Comme nous aimions alors, dans ce petit bois, nous isoler dans notre amour ! comme nous étions égoïstes à nous deux !… nous avons encore vingt ans, comtesse, et nous nous isolons encore comme autrefois.

Voyez ! nous sommes seuls et nous nous cachons encore.

En disant cela, il me baisait la main.

— Je m’en remets à vous, mon ami, lui dis-je en souriant, du soin de me ramener à l’hôtel. Ce champagne est, je crois, un peu fort pour ma vieille tête ; c’est la seconde fois, vous savez, que je vous confie que je suis un peu… étourdie.
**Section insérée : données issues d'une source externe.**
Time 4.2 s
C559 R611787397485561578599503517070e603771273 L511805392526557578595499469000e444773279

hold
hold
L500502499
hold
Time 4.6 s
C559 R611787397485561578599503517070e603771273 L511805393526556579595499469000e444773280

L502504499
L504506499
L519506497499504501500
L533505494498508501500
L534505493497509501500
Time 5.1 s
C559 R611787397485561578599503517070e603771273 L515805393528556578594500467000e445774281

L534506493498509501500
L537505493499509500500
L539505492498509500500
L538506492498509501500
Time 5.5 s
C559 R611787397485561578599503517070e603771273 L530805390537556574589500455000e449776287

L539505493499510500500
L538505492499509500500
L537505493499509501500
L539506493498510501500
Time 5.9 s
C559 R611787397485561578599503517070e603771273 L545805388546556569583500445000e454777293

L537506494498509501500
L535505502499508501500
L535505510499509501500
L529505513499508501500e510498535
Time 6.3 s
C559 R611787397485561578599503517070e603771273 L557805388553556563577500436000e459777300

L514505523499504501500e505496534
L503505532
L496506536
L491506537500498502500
C’était un bon souvenir que celui que je rappelais, mais je n’avais pas eu un long trajet à faire dans ce temps-là : car alors c’était dans le boudoir que nous avions soupé.

Je suis vraiment tentée de croire qu’avant de nous remettre en route, le comte m’embrassa comme autrefois.

Nous regagnâmes Paris en voiture, — c’était une attention du comte, et comme, un peu fatiguée, j’appesantissais ma tête sur son épaule :

— C’est comme en chaise de poste, amie…, le second jour.

Je lui pressai doucement la main.

– Merci, lui répondis-je, de tout le bonheur que vous m’avez donné.

Le soir, lorsque je fus retirée dans ma chambre, le comte vint, comme tous les soirs, me donner au front ce baiser que j’attends toujours pour m’endormir et je crois bien qu’il fut plus long que de coutume. C’était un jour de renouveau d’amour…

À madame la baronne de T ***.

Tu m’as consultée, ma fille chérie, et m’as écrit tout ton chagrin de voir ta fille sur le point de te quitter. Voici ma réponse : lis et relis ce que je viens de t’écrire. Reporte-toi toi-même un peu dans ta vie passée, et riche de toute une existence de bonheur, tu te contenteras comme moi de vivre de tes souvenirs ; songe un peu, chérie égoïste, qu’un jour, quand nous ne serons plus là, quand à peine on se souviendra de nous, ta fille à toi, grand’mère alors, peut avoir dans sa vie une journée comme celle que je viens de te raconter, et dis-moi si tu persistes à t’opposer à une séparation nécessaire, et à prendre sur toi de l’empêcher d’avoir aussi semblable bonne fortune ? — C’est autant pour l’avenir que pour le présent que tu dois aimer ta fille.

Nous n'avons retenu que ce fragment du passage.